Your job is to create something your listeners want to hear, not to increase your downloads. Being a famous person and interesting are not mutually exclusive. But if you have the choice between someone who is famous or someone who is interesting, choose the latter.
How to reach out and invite guests
There are several methods you can use to reach out and invite guests to your podcast
1.Read Their Books and Email Them
To reach out and invite guests, it is important to appeal to their self-interest. Most potential guests are always looking for opportunities to promote their work, especially if they have a passion project or recently published a book. Express genuine interest in their work and let them know how it has influenced or helped you. This not only shows that you are familiar with their work, but also that you value it, making them more likely to accept your invitation.
2.Ask Your Guests for Referrals
When you start your podcast, the easiest way to find great podcast guests is to ask great guests for referrals. After each interview, ask each guest if they know anyone else who they think would be a good fit for your show.
Asking for referrals creates a compound effect. Eventually, one of your podcast guests will introduce you to someone who is a connector.
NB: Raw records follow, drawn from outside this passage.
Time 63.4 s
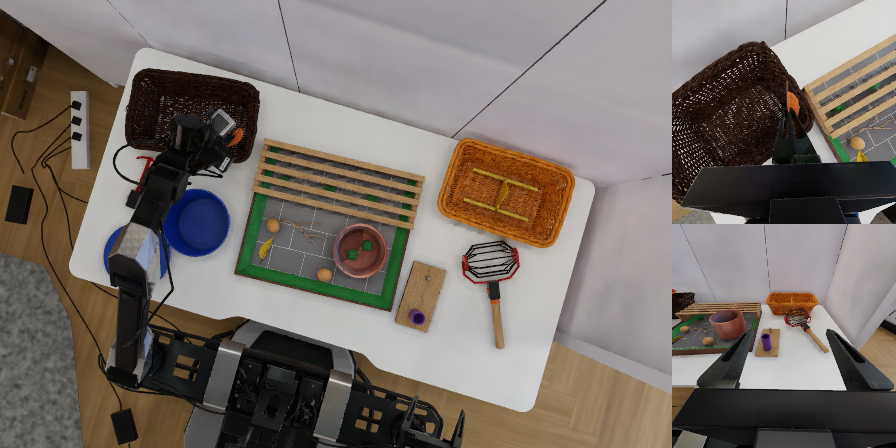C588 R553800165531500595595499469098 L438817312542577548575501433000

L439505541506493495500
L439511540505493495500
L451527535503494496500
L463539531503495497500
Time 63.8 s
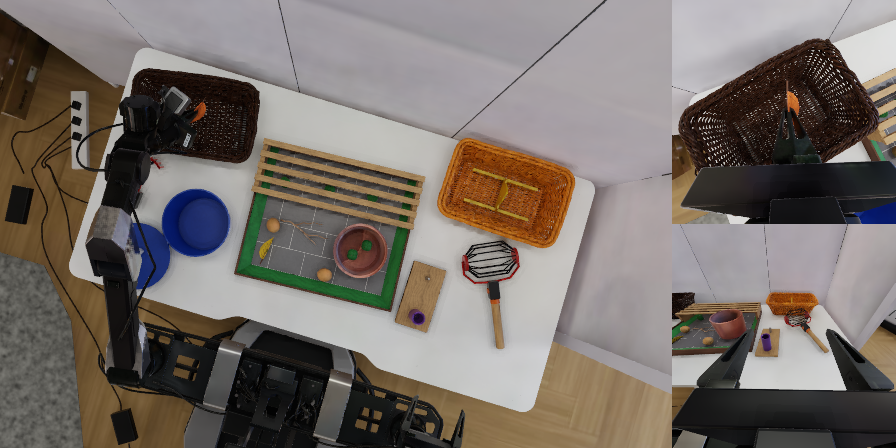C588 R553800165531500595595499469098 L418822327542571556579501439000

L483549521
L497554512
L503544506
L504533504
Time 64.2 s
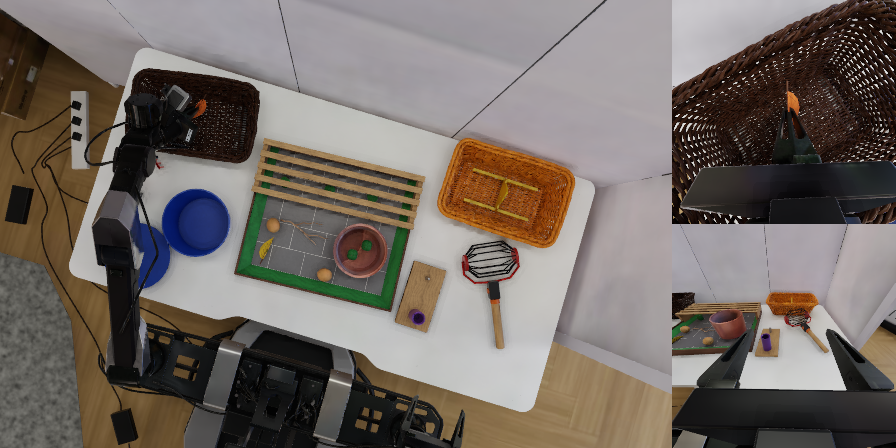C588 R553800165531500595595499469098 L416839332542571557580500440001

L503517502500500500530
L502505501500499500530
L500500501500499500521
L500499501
Once you know a connector, you’ll never have no shortage of potential podcast guests.
For example, my friends Clay Hebert and Sarah Peck have introduced me to dozens of people who have been guests on The Unmistakable Creative Podcast. If I ever run out of ideas for podcast guests, I just send them an email and they send me a list of interesting people to interview.
When you ask for recommendations, the guests have already been vetted by someone who has already been on your show. They are familiar with your format and interview style and know what makes a good guest.
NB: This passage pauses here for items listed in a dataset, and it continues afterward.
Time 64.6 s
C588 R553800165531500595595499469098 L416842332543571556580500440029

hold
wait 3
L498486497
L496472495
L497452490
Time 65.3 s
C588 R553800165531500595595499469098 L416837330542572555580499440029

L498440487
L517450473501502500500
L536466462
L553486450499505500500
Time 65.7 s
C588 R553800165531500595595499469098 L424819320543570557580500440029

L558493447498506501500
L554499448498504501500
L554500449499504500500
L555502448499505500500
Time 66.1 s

3.Podcast Booking Agencies
While podcast booking agencies can provide a convenient way to find potential guests, they often send out generic pitches that may not resonate with your podcast’s specific theme or target audience. While they can be useful in increasing the number of potential guests, it’s crucial not to depend solely on them. Instead, focus on personal connections, referrals, and genuine interest in potential guests for a more personalized and engaging approach.
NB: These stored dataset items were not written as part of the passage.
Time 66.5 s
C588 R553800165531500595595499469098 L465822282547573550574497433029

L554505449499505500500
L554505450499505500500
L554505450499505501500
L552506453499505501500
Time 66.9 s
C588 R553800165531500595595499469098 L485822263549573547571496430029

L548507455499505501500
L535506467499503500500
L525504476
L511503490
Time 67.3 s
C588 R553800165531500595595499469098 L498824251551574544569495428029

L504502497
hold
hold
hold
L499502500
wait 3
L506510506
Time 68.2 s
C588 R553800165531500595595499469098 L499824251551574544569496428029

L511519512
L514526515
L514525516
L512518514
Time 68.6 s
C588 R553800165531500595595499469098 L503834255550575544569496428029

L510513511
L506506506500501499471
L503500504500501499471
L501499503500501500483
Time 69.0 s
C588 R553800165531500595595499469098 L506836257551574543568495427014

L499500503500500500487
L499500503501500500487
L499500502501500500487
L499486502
Define Your Criteria, Develop Your Standards ,and Create a Rating System
“Make peace with the fact that saying “no” often means trading popularity for respect: When we fight back effectively, it shows people that our time is very valuable. It separates the professional from the amateur.” – Greg Mckeown, Essentialism
To find great podcast guests, you need to define your criteria and develop standards for how you choose guests.
When Greg Mckeown taught a class at Stanford, he assigned each student a numerical rating between 1 and 10. If students received a rating of 7 or less, they were not accepted into the course. The alternative is Derek Sivers’ “hell yes or no” framework for making decisions.
Make Your Standards Ruthless and Non-Negotiable
My roommate jokes that I turn down more people than Harvard, Stanford and Yale combined. The following are my standards for podcast guests.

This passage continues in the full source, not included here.